J.P. Higgins, J.M. Elliott and T.B. Parrish
American Journal of Neuroradiology June 2020, 41 (6) 994-1000; DOI: https://doi.org/10.3174/ajnr.A6569
Abstract
BACKGROUND AND PURPOSE: Whiplash-associated disorders frequently develop following motor vehicle collisions and often involve a range of cognitive and affective symptoms, though the neural correlates of the disorder are largely unknown. In this study, a sample of participants with chronic whiplash injuries were scanned by using resting-state fMRI to assess brain network changes associated with long-term outcome metrics.
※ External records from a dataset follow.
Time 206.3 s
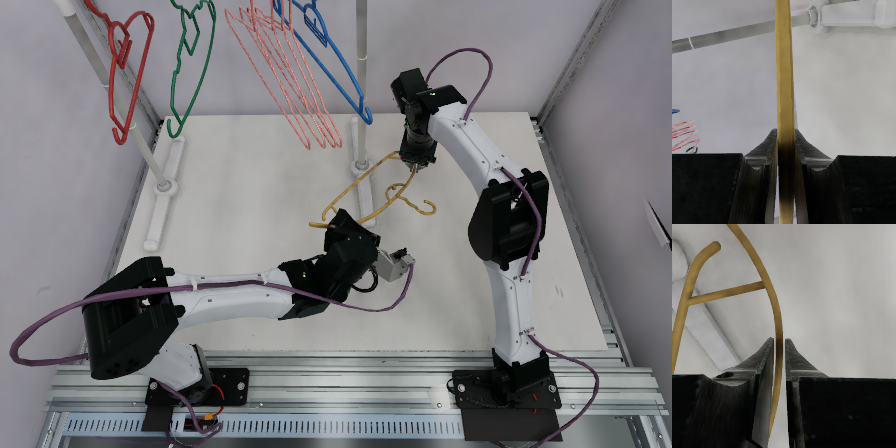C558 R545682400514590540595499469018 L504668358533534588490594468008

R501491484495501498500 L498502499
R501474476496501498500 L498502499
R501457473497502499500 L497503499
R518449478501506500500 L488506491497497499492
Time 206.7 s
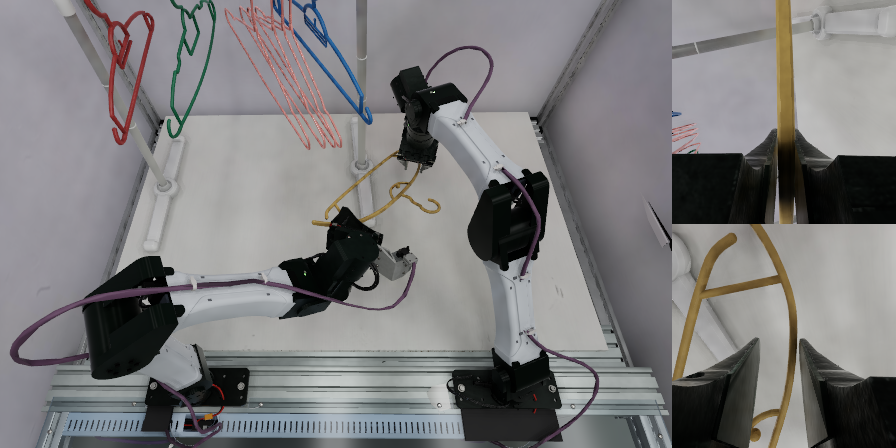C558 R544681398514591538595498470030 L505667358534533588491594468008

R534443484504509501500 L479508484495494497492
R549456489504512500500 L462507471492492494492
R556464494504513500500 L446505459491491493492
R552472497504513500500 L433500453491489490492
MATERIALS AND METHODS: Resting-state fMRI was collected for 23 participants and used to calculate network modularity, a quantitative measure of the functional segregation of brain region communities. This was analyzed for associations with whiplash-associated disorder outcome metrics, including scales of neck disability, traumatic distress, depression, and pain. In addition to these clinical scales, cervical muscle fat infiltration was quantified by using Dixon fat-water imaging, which has shown promise as a biomarker for assessing disorder severity and predicting recovery in chronic whiplash.
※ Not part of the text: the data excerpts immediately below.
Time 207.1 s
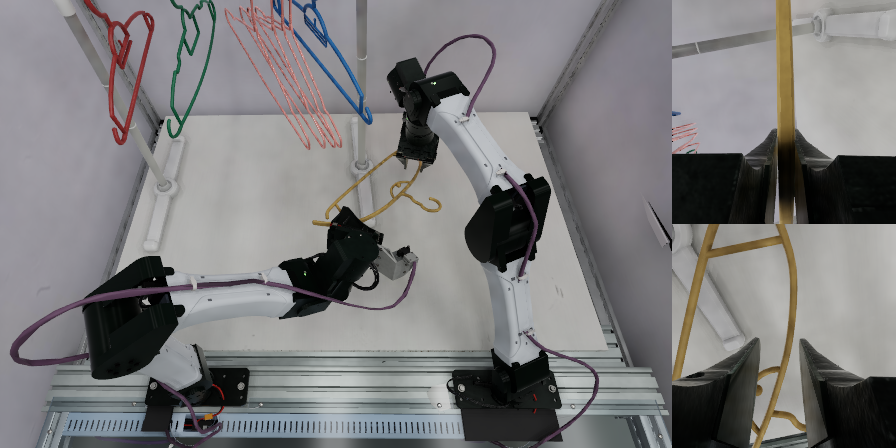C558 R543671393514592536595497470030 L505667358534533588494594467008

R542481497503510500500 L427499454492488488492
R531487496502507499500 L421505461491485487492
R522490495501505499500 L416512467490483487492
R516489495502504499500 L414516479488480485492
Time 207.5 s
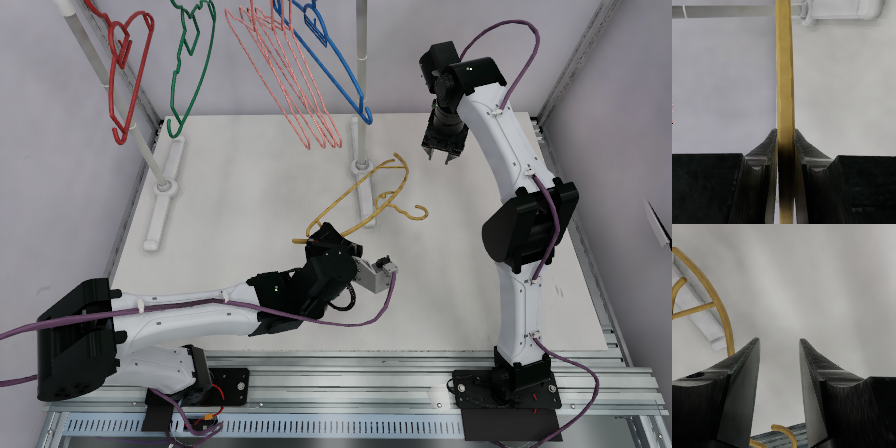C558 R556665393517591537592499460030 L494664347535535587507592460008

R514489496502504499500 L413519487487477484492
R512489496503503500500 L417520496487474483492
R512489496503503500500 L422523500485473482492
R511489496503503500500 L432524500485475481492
RESULTS: An association was found between brain network structure and muscle fat infiltration, wherein lower network modularity was associated with larger amounts of cervical muscle fat infiltration after controlling for age, sex, body mass index, and scan motion (t = −4.02, partial R2 = 0.49, P < .001).
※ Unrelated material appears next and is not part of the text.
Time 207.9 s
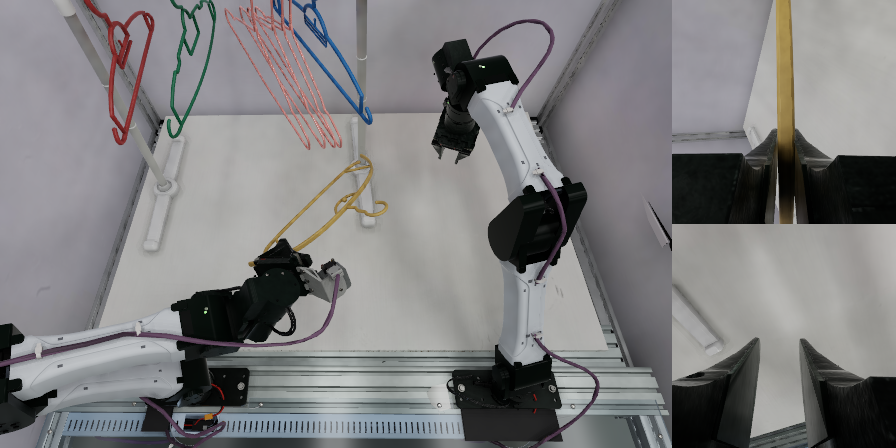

CONCLUSIONS: This work contributes to the existing whiplash literature by examining a sample of participants with whiplash-associated disorder by using resting-state fMRI. Less modular brain networks were found to be associated with greater amounts of cervical muscle fat infiltration suggesting a connection between disorder severity and neurologic changes, and a potential role for neuroimaging in understanding the pathophysiology of chronic whiplash-associated disorders.